A simulation that recapitulates the dynamics of PER-directed colloidal assembly

TL;DR

This paper presents a particle-based reaction-diffusion simulation that models long-term DNA-coated colloid self-assembly, accurately reproducing experimental structures and aiding in the design of hierarchical materials.

Contribution

It introduces a novel simulation approach capable of capturing long time-scale colloidal assembly dynamics, bridging a gap in existing computational methods.

Findings

Simulation reproduces core-shell structures observed experimentally.

Model captures emergence of compositional heterogeneity.

Simulation aids in designing self-assembly protocols.

Abstract

The self-assembly of DNA-coated colloids controlled by enzymatic reactions has the potential to enable the formation of materials with hierarchical organization and switchable configurations. However, the problem of designing such self-assembly is complex, and an effective simulation is necessary to assist in searching for appropriate design protocols. Typical computational methodologies such as molecular dynamics and Brownian dynamics have limited ability to access the long time scales required for these hierarchical self-assembly processes. Here we adopt a particle-based reaction-diffusion algorithm to model the spatial-temporal evolution of hundreds to thousands of micron-scale DNA-coated colloid self-assembly process over hours.
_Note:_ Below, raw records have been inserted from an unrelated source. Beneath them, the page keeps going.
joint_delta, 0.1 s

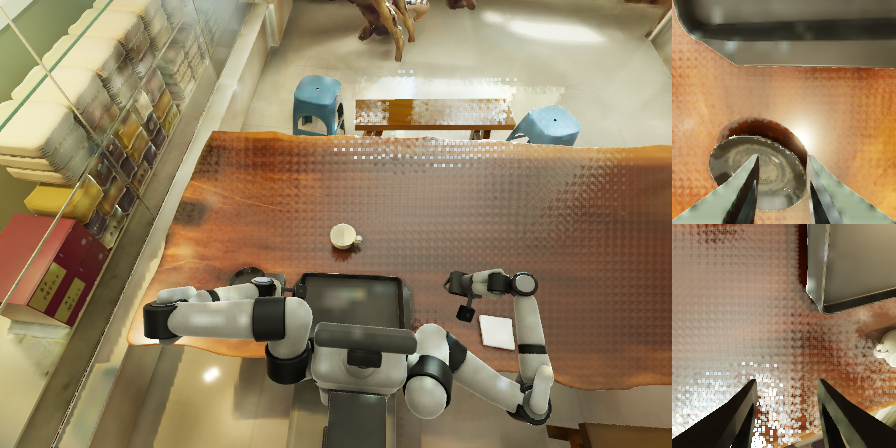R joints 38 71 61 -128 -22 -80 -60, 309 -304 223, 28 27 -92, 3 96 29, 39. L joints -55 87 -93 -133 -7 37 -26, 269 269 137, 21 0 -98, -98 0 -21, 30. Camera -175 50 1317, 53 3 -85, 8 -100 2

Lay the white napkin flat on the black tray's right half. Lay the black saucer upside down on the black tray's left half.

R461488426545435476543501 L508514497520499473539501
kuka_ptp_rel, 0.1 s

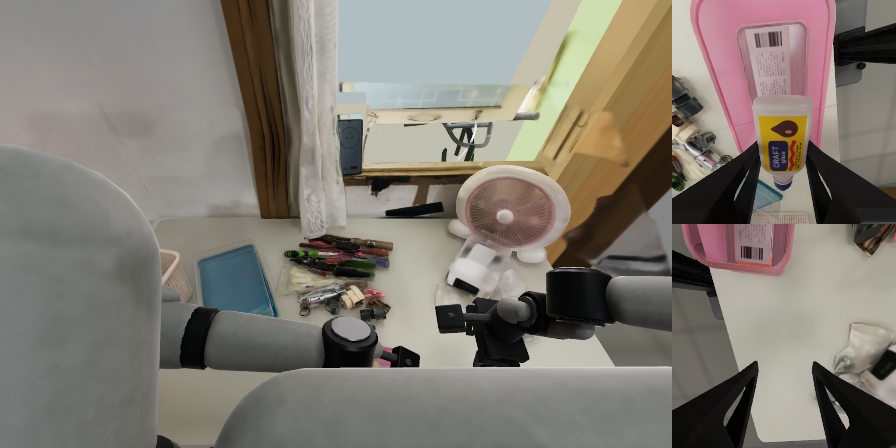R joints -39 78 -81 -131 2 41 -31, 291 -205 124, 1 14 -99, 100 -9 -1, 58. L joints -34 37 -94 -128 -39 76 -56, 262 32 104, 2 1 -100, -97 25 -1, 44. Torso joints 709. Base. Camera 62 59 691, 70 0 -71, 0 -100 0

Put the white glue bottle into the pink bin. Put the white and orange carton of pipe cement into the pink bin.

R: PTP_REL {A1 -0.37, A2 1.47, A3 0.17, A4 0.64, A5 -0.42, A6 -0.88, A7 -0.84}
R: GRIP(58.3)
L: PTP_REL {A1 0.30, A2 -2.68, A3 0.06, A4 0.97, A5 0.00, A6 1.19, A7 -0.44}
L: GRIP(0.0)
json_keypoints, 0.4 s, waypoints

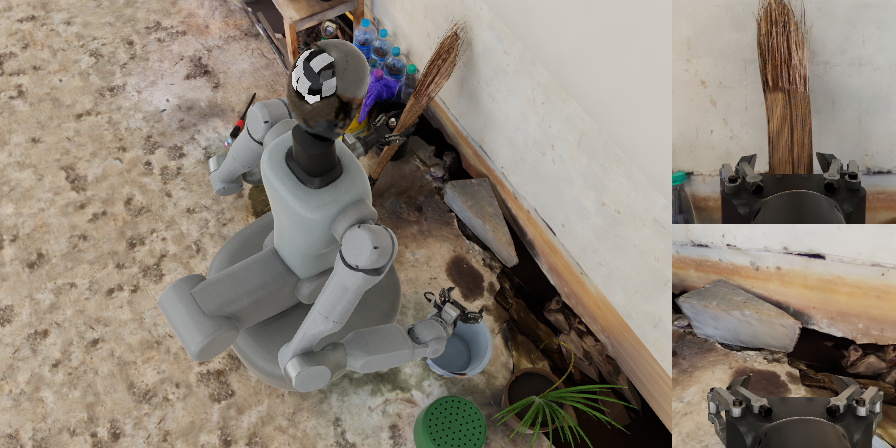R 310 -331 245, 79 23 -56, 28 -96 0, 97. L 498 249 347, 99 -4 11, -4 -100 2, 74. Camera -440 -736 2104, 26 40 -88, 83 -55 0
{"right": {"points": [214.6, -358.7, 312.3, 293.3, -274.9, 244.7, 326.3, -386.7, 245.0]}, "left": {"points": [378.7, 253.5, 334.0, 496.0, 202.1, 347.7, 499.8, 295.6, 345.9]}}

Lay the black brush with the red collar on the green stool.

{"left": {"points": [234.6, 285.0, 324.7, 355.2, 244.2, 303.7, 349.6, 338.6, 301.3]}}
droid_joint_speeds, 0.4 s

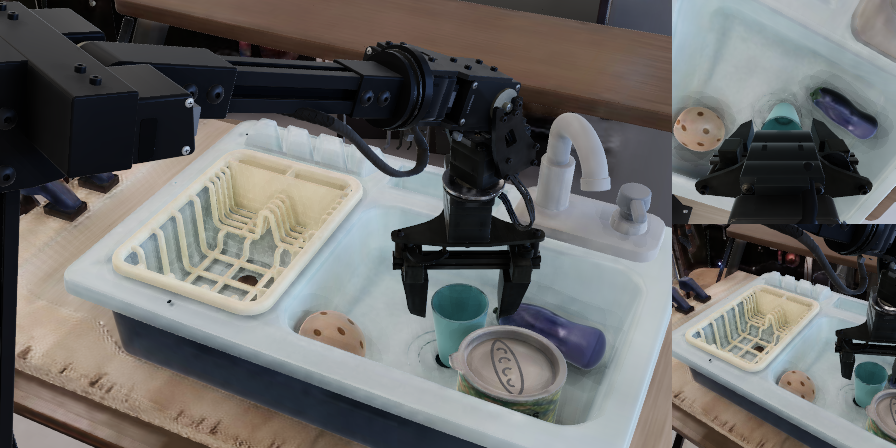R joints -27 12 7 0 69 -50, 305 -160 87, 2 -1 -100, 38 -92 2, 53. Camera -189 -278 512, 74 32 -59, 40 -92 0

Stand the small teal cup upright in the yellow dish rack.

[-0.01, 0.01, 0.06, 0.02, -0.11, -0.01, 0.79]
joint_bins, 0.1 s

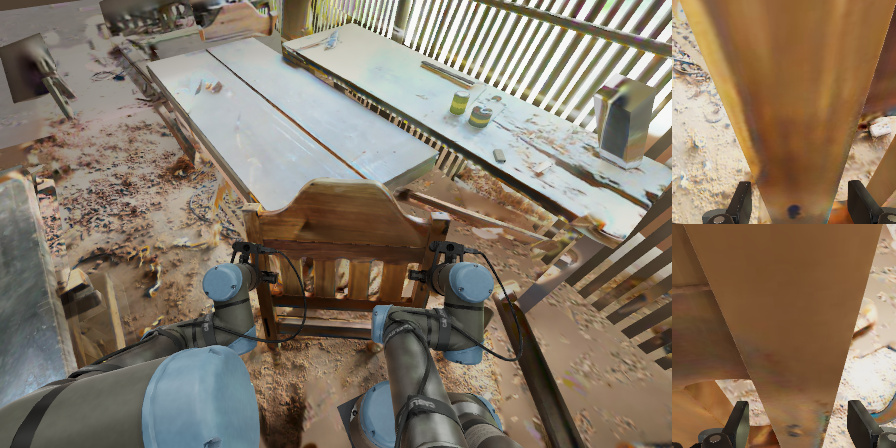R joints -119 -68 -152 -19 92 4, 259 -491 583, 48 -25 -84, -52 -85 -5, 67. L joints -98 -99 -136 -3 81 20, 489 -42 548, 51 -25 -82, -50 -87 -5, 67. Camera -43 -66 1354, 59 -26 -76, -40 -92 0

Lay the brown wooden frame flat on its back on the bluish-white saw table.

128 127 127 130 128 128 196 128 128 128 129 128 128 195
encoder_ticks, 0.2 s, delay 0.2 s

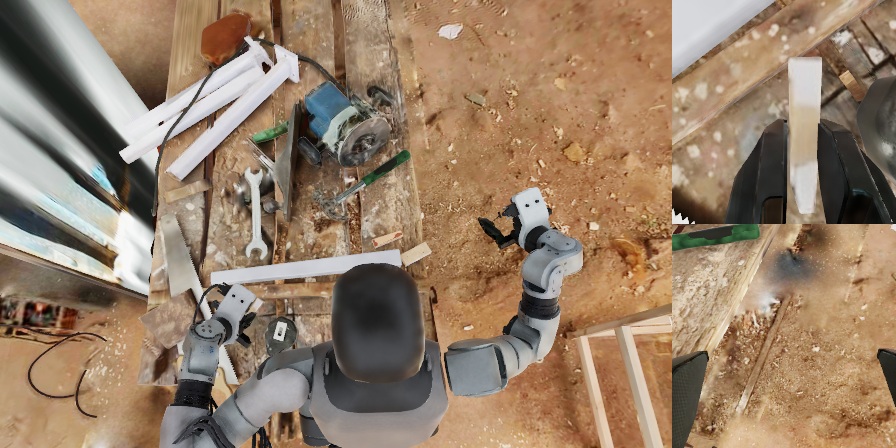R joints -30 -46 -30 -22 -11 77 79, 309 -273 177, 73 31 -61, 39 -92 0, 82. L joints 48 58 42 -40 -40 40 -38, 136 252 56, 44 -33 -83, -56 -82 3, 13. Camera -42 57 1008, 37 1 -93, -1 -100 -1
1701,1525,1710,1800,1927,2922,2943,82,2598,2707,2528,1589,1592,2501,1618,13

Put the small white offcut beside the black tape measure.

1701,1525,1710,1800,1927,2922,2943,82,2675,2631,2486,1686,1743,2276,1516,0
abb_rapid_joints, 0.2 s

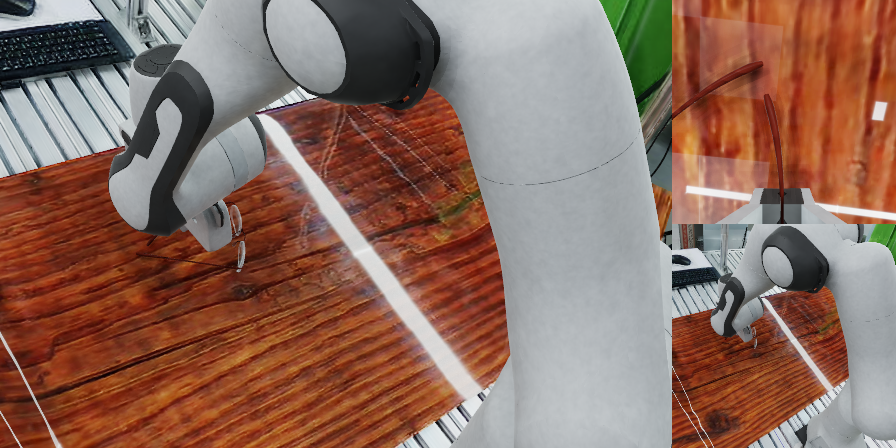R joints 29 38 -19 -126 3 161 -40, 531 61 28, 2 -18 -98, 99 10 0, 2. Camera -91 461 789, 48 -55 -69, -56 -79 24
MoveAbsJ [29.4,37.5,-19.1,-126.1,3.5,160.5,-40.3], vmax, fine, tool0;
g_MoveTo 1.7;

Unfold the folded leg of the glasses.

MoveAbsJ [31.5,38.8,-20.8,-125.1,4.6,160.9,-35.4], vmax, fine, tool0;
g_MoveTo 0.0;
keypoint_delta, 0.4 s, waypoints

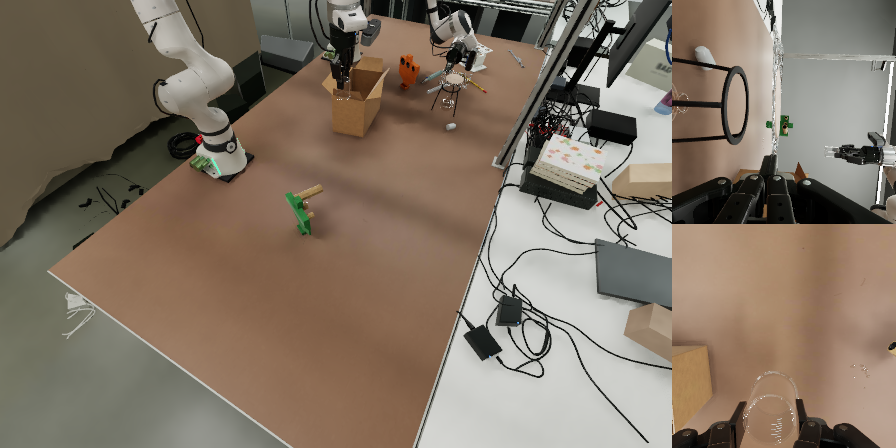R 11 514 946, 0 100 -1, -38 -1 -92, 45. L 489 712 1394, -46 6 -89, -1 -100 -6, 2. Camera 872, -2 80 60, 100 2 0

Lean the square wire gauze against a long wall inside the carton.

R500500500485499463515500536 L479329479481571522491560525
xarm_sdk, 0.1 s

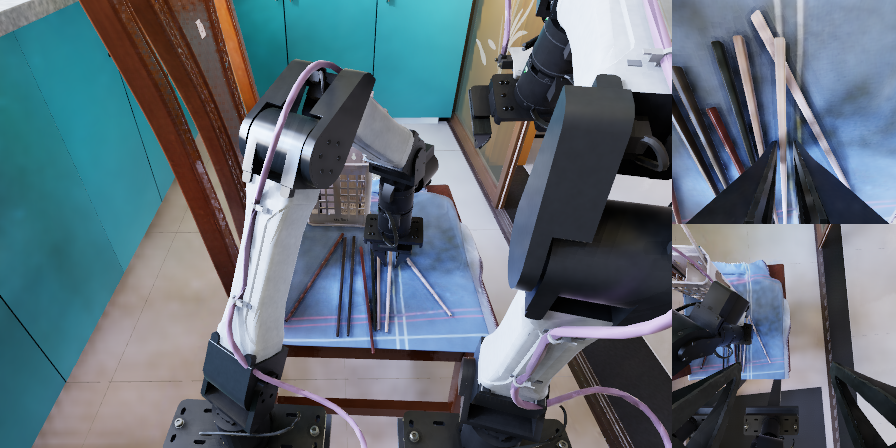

In order to demonstrate the capability of this digital twin, we compared its predicted core-shell assembly process to results from experiments. The model can qualitatively reproduce the core-shell structures observed in experiment by recapitulating the emergence of compositional heterogeneity when delays between distinct assembly times are introduced. These results support the idea that this approach can successfully capture dynamics over long time scales and the appropriate scale of structure formation. We then use the model to explore different protocols for structure evolution, suggesting how this tool can aid in the design of complex self-organization processes.